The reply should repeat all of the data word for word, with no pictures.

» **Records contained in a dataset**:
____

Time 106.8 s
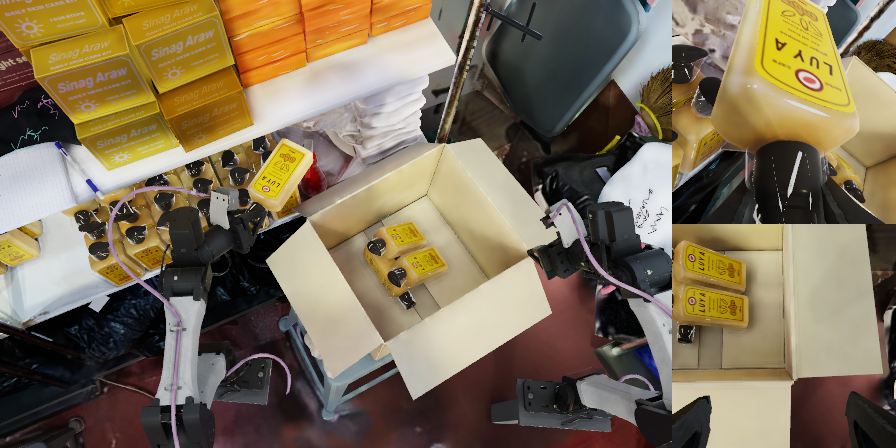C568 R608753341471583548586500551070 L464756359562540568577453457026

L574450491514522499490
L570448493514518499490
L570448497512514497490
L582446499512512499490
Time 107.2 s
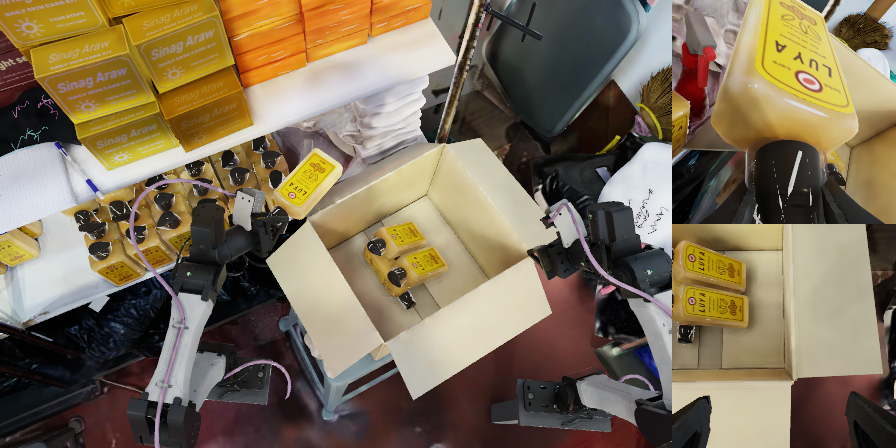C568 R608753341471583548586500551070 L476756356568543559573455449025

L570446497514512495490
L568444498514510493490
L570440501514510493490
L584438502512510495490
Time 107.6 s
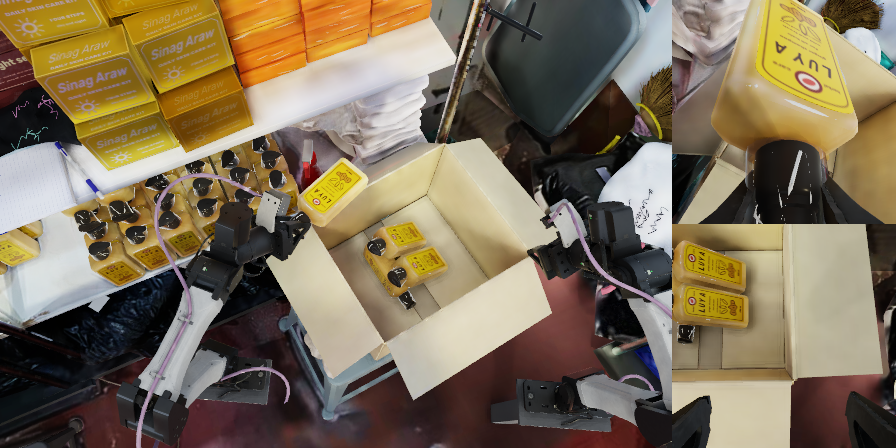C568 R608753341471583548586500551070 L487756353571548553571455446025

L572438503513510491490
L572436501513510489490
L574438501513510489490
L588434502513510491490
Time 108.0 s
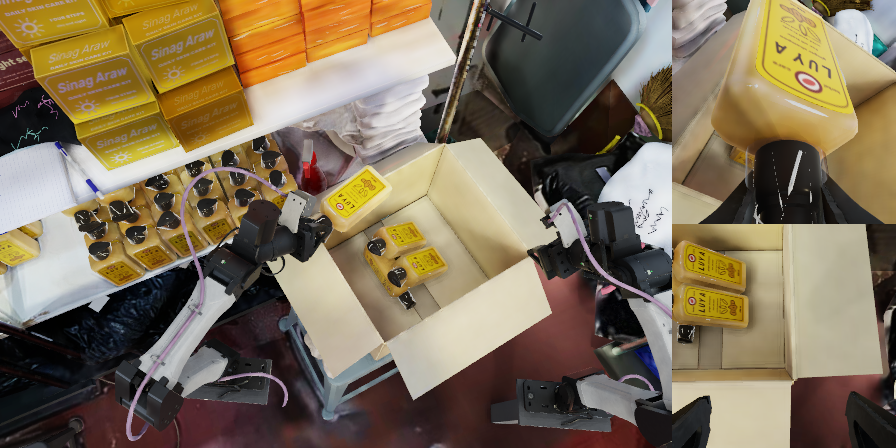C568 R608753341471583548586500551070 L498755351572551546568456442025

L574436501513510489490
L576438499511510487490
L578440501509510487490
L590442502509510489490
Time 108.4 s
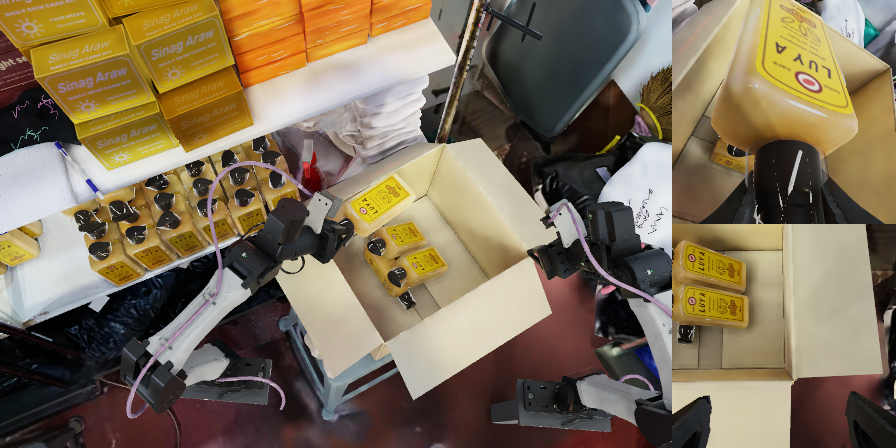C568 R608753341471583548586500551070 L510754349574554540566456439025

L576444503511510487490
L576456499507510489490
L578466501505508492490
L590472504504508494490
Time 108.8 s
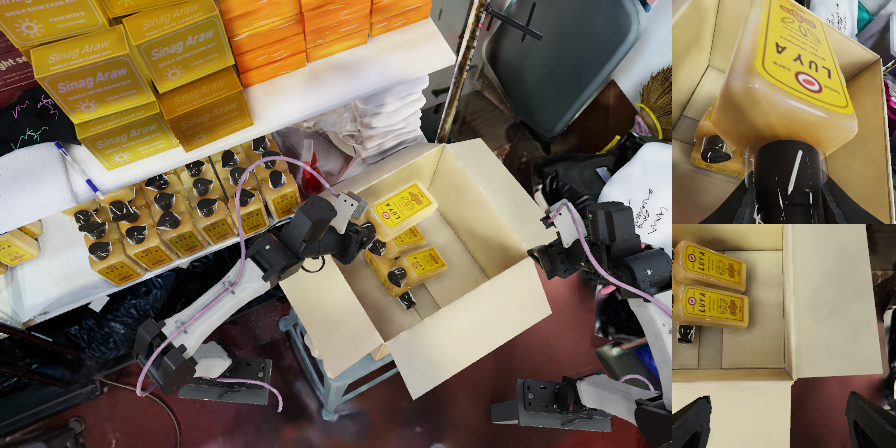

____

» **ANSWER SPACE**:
Time 106.8 s
C568 R608753341471583548586500551070 L464756359562540568577453457026

L574450491514522499490
L570448493514518499490
L570448497512514497490
L582446499512512499490
Time 107.2 s
C568 R608753341471583548586500551070 L476756356568543559573455449025

L570446497514512495490
L568444498514510493490
L570440501514510493490
L584438502512510495490
Time 107.6 s
C568 R608753341471583548586500551070 L487756353571548553571455446025

L572438503513510491490
L572436501513510489490
L574438501513510489490
L588434502513510491490
Time 108.0 s
C568 R608753341471583548586500551070 L498755351572551546568456442025

L574436501513510489490
L576438499511510487490
L578440501509510487490
L590442502509510489490
Time 108.4 s
C568 R608753341471583548586500551070 L510754349574554540566456439025

L576444503511510487490
L576456499507510489490
L578466501505508492490
L590472504504508494490
Time 108.8 s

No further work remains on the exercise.